也别说,儿子还真有眼力,我这个当爹的,必须操这份心。赵玉固坐在那里思来想去,犹豫半天决意办成这门亲事,先别说老董穷不穷,单凭老董他姑娘的模样和识文断字,别人也会动这个心思打这个主意,我何必不先下手呢?赵玉固磕了磕烟袋锅子又添上烟叶,点着火猛嘬一口,便起身去找老董说道说道,逼着他老老实实地同意这门亲事。

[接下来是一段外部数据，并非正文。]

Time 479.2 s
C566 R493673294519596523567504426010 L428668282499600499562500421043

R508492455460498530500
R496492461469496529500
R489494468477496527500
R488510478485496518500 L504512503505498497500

“哎,楼爷,奶去不哈适,这丝儿奶交及南包。”(老爷,你去不合适,这事你就交给俺吧)
说话的是赵玉固的二姨太,从前是个唱小曲儿的,被赵玉固看上娶回家当二姨太。她穿着旗袍,有点风骚味儿,正因为她这样卖弄容易招风,所以赵玉固不准她出家门,让她当媒婆的角色,倒真对口:
“凶,奶去包,软地硬地都杰逃朝朝,不凶就海逃,几道不?(行,你去吧,软的硬的都给他尝尝,不行就揍他,知道吗?-日兆话的‘海’是砸或者是揍的意思)ℽ
“楼爷,南几道。”(老爷,俺知道)
二姨太说完就去了煤场。大太太在一边说:“逃凶毛?”(她行吗)
话音里明显带有醋意,赵玉固嘬了一口烟袋,用手指摁了摁烟袋锅,又嘬了一口,一股青烟从嘴里吐出来
“凶,逃凶!”(行,她行)
赵玉固看了一眼大太太微微一笑,心里很满意。
茶厂工友赶紧跑到学校把有人绑了海香她爹娘的情况告诉董海香,小海香一听,哇地一下哭了,海香蒙了没了主意。学校老师学生都围拢过来纷纷询问发生了什么事。海香只是哭,说不出话来。老师把海香请进办公室让她喝点热水,先沉一沉,询问报信的工友究竟发生什么事,工友只是说有几个
人带着海香的娘闯进茶场,跟海香她爹说了没有几句话,接着打起来,来的人多,海香她爹就被绑走了。
“是谁绑了海香她爹?”
工友摇摇头说不认识,老师说先回海香家看看再说,老师跟海蜇他们带着海香赶快回去看看。刚到海香家,隔壁刘奶奶正怀抱着海香的妹妹,看见海香便大声喊:
“海凶,右些命楼,那锅粗瘦摸头包奶娘治走楼,奶快少早玉固交包。(注:海香,要血命啦,那个畜牲木头把你娘带走啦,你快上赵玉固家吧!)
众人闻听抬腿就要往赵玉固家赶,被老师拦下:
“慢,赵玉固是什么人?陶帮的人咱可惹不起,咱万不能贸然去。这样,安喆,你回家找你爸,让他到赵玉固家,安以舵、安以磨你们两个赶快去找你的八叔安吾道,他是茶帮帮主,他不会不管,其余的人跟我去赵玉固家!”。